Dear Tom and Ray:
I recently drove from Mississippi to Oklahoma to visit my family for Christmas. I made my trip one day after a winter storm moved through the area. I saw several vehicles off in the ditch, which I presumed were accidents that happened the day before, when driving conditions would have been much more hazardous. After seeing a few of these unfortunates, I noticed something strange. Many, or perhaps even most of these vehicles were sport utility vehicles. Were they equipped with four-wheel drive? I didn't slow down enough to notice, but it got me thinking. You would think these vehicles would be the least likely to lose control on slippery roads. Were the drivers of these vehicles overconfident? Are the marketing departments of the car manufacturers overselling the "go anywhere, do anything" aspect of these vehicles (think of all those TV commercials showing SUVs bursting through snowdrifts, climbing steep trails, etc.)? I guess what I'm asking is if you've had reports of similar occurrences from elsewhere in the country. It would be easy to dismiss this as a case of Southerners being so unused to driving on icy roads that their lack of skills sends them skidding off the roads in droves, but that doesn't account for the preponderance of this one type of vehicle. -- John
RAY: You nailed it right on the head, John. The manufacturers sell these SUVs as invulnerable, unstoppable behemoths, not subject to the laws of nature or physics.
TOM: So when your neighbor Fred plunks down 35 big ones for his 4,000-pound Chevy Compensator, what do you think he's dying to do? Try it out! As soon as there's a snowstorm, he thinks it's a great time to race out and stock up on light bulbs.
RAY: Not only that, but he fundamentally misunderstands the capabilities of his vehicle. Four-wheel drive will help you GO in the snow. It won't help you STOP.
TOM: And it's limited in what it can do to help you TURN. SUVs, despite what you see in the ads, cannot repeal the laws of physics. When you exceed the limit of the tires' grip in the snow (which is easy to do), even eight-wheel drive won't help you -- because there's not enough for ANY of the wheels to grab onto.
RAY: Think about what happens when you walk in the snow. If you have dress shoes on, you have to be pretty darn careful and walk slowly. If you have on some big, waffle-stomper boots, you can walk with a little more confidence. But if you try to run, even with the boots, you could easily slip. And if you run and then need to turn or stop suddenly, get ready for a face plant!
TOM: Similarly, when there's snow on the highway and everyone else is driving carefully at 35 mph, and Fred goes barreling down the passing lane at 70 mph, when the highway turns left he keeps going straight. And into the ditch.
RAY: If this was simply a case of Darwinism, where people who act like morons get eliminated from the gene pool, we'd be fine with that.
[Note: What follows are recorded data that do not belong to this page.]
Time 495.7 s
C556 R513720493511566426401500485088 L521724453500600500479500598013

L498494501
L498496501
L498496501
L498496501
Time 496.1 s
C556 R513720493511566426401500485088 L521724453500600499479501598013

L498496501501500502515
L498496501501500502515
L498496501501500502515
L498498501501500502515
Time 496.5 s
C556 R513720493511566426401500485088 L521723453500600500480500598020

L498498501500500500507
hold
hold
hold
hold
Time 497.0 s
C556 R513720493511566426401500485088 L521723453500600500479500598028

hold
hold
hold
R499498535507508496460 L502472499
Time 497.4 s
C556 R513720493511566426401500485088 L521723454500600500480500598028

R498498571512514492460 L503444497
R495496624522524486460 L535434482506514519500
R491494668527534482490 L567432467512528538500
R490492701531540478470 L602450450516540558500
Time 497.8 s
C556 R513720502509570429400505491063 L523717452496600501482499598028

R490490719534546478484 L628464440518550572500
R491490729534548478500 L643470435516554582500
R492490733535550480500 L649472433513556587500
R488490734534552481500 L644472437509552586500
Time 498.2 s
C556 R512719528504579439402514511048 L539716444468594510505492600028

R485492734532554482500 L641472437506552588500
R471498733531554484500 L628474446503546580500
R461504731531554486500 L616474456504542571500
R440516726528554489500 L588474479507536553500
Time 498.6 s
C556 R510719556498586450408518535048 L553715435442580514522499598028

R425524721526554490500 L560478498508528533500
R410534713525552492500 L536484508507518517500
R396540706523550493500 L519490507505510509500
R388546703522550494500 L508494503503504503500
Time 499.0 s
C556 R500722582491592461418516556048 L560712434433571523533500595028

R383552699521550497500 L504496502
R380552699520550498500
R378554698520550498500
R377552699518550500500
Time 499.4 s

But sadly, these overconfident knuckleheads often take the lives of innocent people with them when they spin off the road in their 4,000-pound trucks.
TOM: So, here's our humble suggestion: The next time some innocent driver gets injured or killed by an SUV going too fast in bad weather, the family needs to sue the manufacturer of the SUV.
RAY: If manufacturers weren't overselling the capabilities of these trucks in TV commercials day and night, good old Fred might never have been tempted to drive like an idiot. He might have been perfectly happy to have better-than-average traction and simply get where he needed to go with more confidence in lousy weather. But since he sees his truck bounding across the arctic at 70 mph every night on TV, kicking up snow and leaving everyone else in its wake, he figures he should be able to do the same thing. Wouldn't you?
TOM: So, to the family of the next innocent victim of this irresponsible advertising, when you file your lawsuit against the manufacturer, let us know. We'll be behind you all the way.